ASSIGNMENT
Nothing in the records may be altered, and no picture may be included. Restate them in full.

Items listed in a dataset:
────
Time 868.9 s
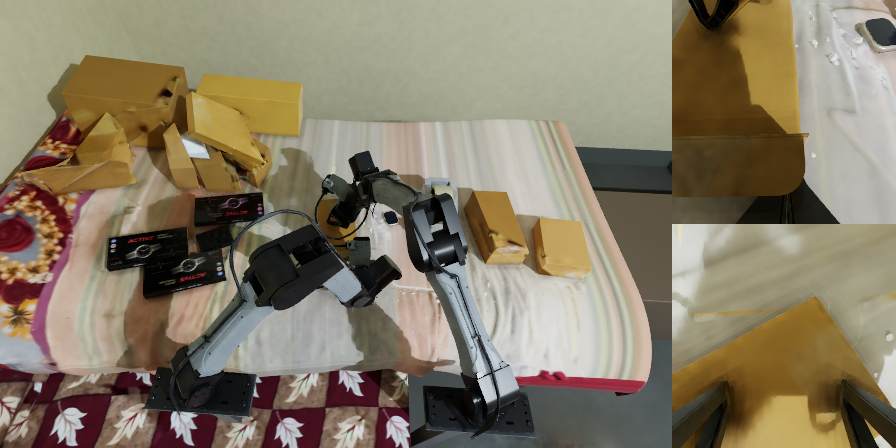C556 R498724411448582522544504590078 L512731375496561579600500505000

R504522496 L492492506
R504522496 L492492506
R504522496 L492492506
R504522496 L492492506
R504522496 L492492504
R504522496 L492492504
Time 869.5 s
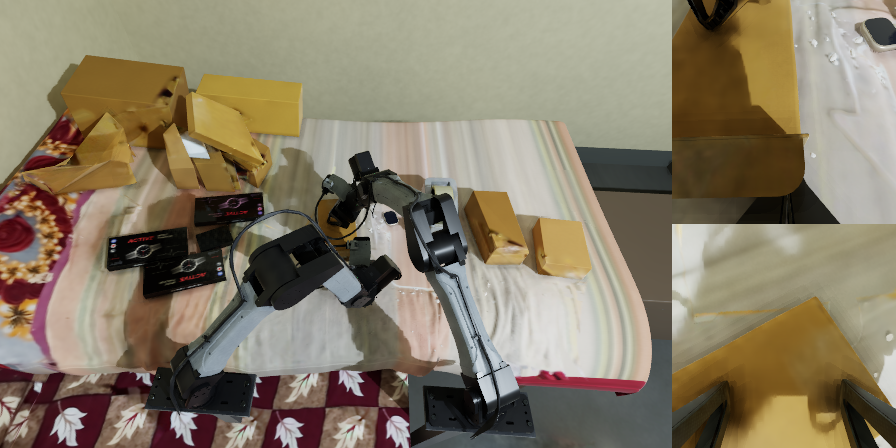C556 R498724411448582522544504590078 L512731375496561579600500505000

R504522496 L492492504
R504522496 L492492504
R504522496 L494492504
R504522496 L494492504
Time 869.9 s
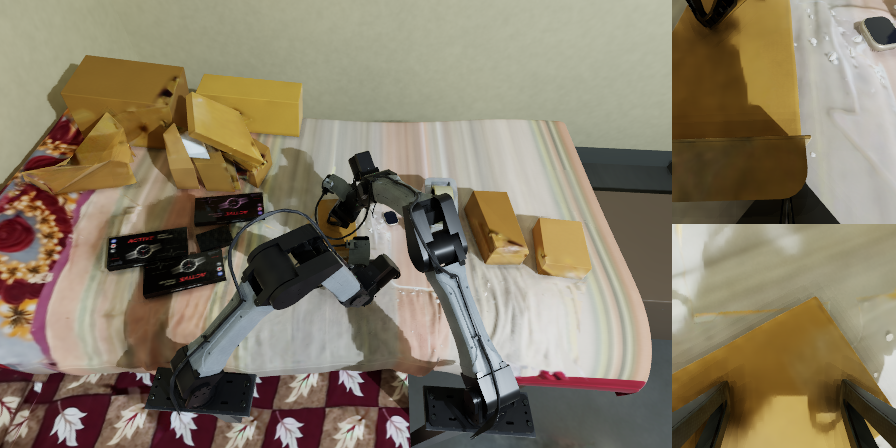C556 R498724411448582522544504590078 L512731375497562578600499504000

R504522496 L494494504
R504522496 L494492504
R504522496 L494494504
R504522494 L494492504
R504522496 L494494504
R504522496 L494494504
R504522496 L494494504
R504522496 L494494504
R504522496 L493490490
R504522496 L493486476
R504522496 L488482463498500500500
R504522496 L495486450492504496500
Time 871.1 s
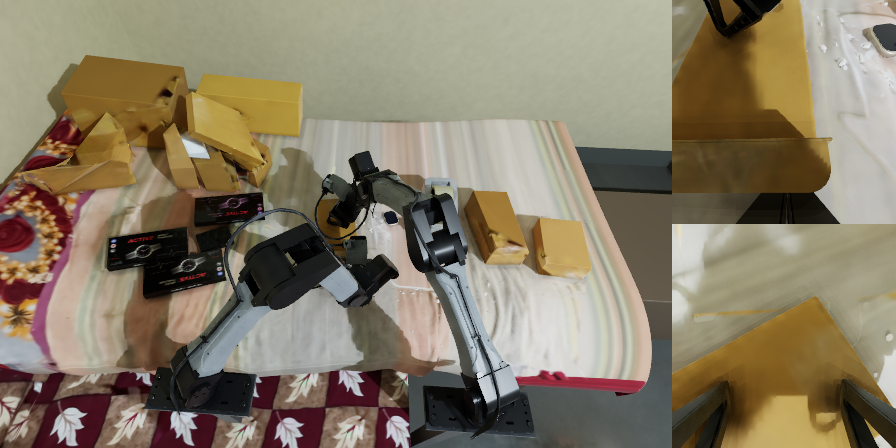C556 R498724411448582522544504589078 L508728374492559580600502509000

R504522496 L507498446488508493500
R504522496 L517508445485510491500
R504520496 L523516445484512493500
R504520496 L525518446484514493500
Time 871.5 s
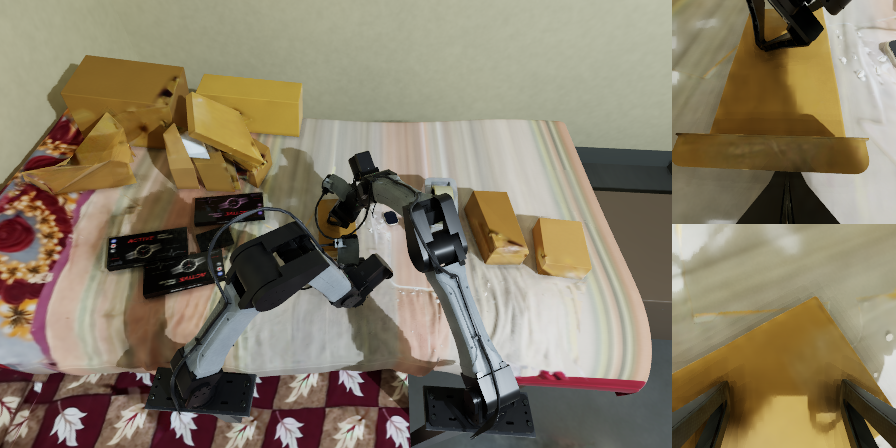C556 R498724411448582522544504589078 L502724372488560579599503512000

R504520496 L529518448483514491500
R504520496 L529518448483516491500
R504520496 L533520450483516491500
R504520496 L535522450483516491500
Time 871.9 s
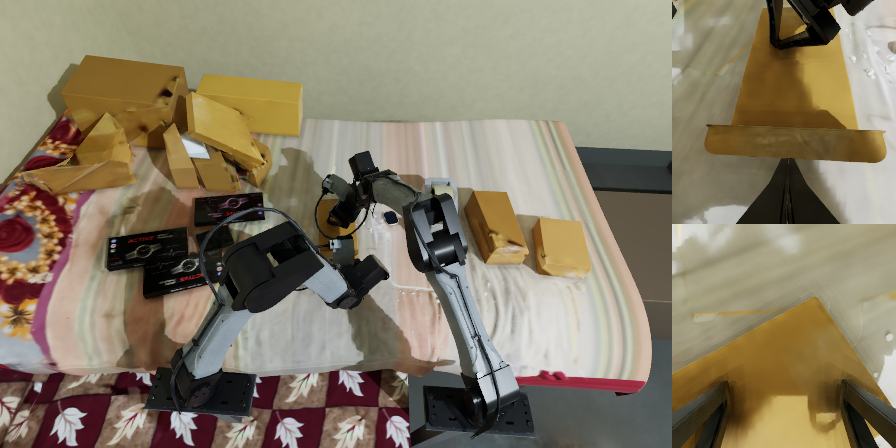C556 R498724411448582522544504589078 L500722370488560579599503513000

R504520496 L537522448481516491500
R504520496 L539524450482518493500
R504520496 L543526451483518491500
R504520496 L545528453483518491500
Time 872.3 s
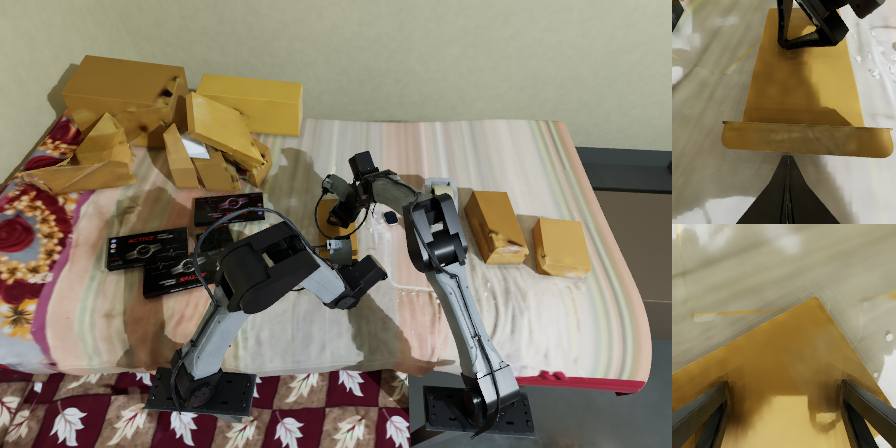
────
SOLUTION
Time 868.9 s
C556 R498724411448582522544504590078 L512731375496561579600500505000

R504522496 L492492506
R504522496 L492492506
R504522496 L492492506
R504522496 L492492506
R504522496 L492492504
R504522496 L492492504
Time 869.5 s
C556 R498724411448582522544504590078 L512731375496561579600500505000

R504522496 L492492504
R504522496 L492492504
R504522496 L494492504
R504522496 L494492504
Time 869.9 s
C556 R498724411448582522544504590078 L512731375497562578600499504000

R504522496 L494494504
R504522496 L494492504
R504522496 L494494504
R504522494 L494492504
R504522496 L494494504
R504522496 L494494504
R504522496 L494494504
R504522496 L494494504
R504522496 L493490490
R504522496 L493486476
R504522496 L488482463498500500500
R504522496 L495486450492504496500
Time 871.1 s
C556 R498724411448582522544504589078 L508728374492559580600502509000

R504522496 L507498446488508493500
R504522496 L517508445485510491500
R504520496 L523516445484512493500
R504520496 L525518446484514493500
Time 871.5 s
C556 R498724411448582522544504589078 L502724372488560579599503512000

R504520496 L529518448483514491500
R504520496 L529518448483516491500
R504520496 L533520450483516491500
R504520496 L535522450483516491500
Time 871.9 s
C556 R498724411448582522544504589078 L500722370488560579599503513000

R504520496 L537522448481516491500
R504520496 L539524450482518493500
R504520496 L543526451483518491500
R504520496 L545528453483518491500
Time 872.3 s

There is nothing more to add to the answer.